What on earth is the sense in sending a fake header with that level of bogusness?!

Not aware of it used as a space anywhere.

When a multi-word search string is turned into a ? parameter, all the wordspaces are turned into + signs.


* The first time I saw this string in an URL, it happened to be a non-English-language site and I thought they had just made an unfortunate choice.

keyplyr

10:18 pm on Feb 23, 2016 (gmt 0)

WebmasterWorld Senior Member 10+ Year Member Top Contributors Of The Month



Oh, that + sign useage:)

blend27

1:26 pm on Feb 24, 2016 (gmt 0)

WebmasterWorld Senior Member 10+ Year Member Top Contributors Of The Month



They seem to be partial to URLs with "fck" in them somewhere (is this a WP thing?)* which should be an automatic block.

Most likely FCKEditor, which is now CKEditor, which a great way to collect scanning IPs when it comes the times you have one installed but in a none standard location or don't have it installed at all.

lucy24

5:58 pm on Feb 24, 2016 (gmt 0)

WebmasterWorld Senior Member 10+ Year Member Top Contributors Of The Month



a great way to collect scanning IPs

I serve manual 404s to any request containing the strings "wp" or "admin", and then toddle around later to make sure the originating IP is duly blocked. Been meaning to add "fck" [NC] to the list.

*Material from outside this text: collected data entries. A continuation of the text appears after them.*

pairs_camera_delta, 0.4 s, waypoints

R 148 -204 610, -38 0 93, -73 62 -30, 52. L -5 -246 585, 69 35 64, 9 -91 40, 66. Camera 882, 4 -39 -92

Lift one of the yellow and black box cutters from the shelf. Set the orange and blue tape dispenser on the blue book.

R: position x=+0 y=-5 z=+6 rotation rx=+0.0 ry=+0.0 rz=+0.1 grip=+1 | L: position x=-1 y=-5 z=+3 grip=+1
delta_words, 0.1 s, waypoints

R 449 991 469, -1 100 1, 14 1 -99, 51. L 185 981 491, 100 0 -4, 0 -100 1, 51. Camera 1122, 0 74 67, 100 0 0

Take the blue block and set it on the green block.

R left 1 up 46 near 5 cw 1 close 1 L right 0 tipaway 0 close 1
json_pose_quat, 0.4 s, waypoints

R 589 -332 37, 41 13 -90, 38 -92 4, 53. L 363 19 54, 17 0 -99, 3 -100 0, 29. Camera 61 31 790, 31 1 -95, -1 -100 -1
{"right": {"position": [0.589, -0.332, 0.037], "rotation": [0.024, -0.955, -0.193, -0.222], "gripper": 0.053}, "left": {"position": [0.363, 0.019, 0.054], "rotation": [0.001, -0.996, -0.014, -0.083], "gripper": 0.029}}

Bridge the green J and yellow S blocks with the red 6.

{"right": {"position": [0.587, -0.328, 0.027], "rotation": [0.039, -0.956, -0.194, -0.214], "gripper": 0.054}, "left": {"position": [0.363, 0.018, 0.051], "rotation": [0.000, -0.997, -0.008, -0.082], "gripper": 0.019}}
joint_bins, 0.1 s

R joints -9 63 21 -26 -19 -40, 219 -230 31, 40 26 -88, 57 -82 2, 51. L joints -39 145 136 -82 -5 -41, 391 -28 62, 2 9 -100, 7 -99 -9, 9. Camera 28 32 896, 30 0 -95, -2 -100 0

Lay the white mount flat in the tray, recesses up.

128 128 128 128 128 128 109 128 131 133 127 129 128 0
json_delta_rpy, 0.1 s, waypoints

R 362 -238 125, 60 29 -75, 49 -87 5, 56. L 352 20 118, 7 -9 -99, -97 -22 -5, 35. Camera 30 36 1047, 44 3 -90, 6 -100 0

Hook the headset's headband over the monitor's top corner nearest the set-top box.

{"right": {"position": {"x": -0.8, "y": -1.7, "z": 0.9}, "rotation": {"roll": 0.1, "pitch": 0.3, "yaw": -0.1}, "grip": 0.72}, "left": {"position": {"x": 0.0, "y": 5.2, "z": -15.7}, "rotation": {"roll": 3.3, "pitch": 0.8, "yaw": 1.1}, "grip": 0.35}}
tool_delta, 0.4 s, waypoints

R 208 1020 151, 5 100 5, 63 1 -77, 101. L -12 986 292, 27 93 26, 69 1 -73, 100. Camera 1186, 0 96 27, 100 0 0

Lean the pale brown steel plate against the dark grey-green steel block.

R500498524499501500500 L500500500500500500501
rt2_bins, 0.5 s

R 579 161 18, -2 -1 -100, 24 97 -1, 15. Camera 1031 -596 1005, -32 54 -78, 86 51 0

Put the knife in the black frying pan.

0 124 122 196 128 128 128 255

:: memo to self: find crossword-puzzle dictionary and ensure that the letter sequence "wp", as in "strawpatch", does not occur in any word I am ever likely to use in an URL ::

keyplyr

9:40 pm on Feb 24, 2016 (gmt 0)

WebmasterWorld Senior Member 10+ Year Member Top Contributors Of The Month



"edit" is also helpful to block. Covers the above, as well as some utilities used for scraping stuff off your site.

lucy24

11:20 pm on Feb 27, 2016 (gmt 0)

WebmasterWorld Senior Member 10+ Year Member Top Contributors Of The Month



In a similar vein:
Useragent:
Most of the time it's followed by a correctly spelled User-Agent header-- always specifying a different UA-- such as
Useragent: Mozilla/5.0 (compatible; MSIE 9.0; Windows NT 6.1; WOW64; Trident/5.0)
User-Agent: Mozilla/4.0 (compatible; Win32; WinHttp.WinHttpRequest.5)
but sometimes it isn't. Which is fine, because then the request reads as "no user-agent" and is blocked forthwith. And most of the duplicates are Chinese robots who are handily blocked on other grounds.

But the mere existence of "Useragent:" like that is probably grounds to suspect hanky-panky.

I also found a few "Accept-Charset: SO-8859-1" but probably not enough to pay attention to. I think it was all the same robot.